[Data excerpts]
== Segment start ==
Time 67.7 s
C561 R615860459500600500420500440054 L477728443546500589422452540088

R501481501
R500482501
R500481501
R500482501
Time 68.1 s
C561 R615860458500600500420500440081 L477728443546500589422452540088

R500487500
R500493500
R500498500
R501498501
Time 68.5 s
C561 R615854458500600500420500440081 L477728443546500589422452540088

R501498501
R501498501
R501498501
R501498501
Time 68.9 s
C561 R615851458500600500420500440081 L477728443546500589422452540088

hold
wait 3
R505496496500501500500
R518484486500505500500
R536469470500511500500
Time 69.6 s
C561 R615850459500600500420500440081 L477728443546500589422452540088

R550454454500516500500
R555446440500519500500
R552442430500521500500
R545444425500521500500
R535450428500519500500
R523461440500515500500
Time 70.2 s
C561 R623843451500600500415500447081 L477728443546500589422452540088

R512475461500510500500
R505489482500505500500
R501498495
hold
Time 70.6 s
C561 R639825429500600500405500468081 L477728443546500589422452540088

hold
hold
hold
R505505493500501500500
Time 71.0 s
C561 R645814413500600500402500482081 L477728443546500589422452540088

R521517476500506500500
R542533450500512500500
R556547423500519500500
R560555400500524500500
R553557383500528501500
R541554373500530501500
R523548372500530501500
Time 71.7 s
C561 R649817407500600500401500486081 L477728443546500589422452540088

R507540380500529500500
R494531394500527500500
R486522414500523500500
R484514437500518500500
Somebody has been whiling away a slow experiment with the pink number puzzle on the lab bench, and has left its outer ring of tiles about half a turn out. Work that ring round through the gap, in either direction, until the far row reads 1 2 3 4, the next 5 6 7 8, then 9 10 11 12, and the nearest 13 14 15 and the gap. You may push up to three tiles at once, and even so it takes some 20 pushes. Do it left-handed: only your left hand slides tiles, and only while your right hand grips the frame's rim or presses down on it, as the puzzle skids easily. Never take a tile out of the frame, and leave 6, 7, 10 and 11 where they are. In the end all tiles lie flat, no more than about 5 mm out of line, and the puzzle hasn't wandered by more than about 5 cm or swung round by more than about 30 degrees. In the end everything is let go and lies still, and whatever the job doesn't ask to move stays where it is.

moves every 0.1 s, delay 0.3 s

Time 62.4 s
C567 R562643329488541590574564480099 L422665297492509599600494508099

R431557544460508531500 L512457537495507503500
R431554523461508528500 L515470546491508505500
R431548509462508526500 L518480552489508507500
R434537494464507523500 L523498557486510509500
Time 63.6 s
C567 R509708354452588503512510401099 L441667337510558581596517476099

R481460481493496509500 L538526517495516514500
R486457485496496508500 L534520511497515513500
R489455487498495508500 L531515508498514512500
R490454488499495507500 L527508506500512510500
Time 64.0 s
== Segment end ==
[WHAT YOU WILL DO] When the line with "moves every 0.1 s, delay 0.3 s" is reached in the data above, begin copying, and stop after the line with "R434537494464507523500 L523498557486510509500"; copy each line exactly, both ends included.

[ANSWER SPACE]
moves every 0.1 s, delay 0.3 s

Time 62.4 s
C567 R562643329488541590574564480099 L422665297492509599600494508099

R431557544460508531500 L512457537495507503500
R431554523461508528500 L515470546491508505500
R431548509462508526500 L518480552489508507500
R434537494464507523500 L523498557486510509500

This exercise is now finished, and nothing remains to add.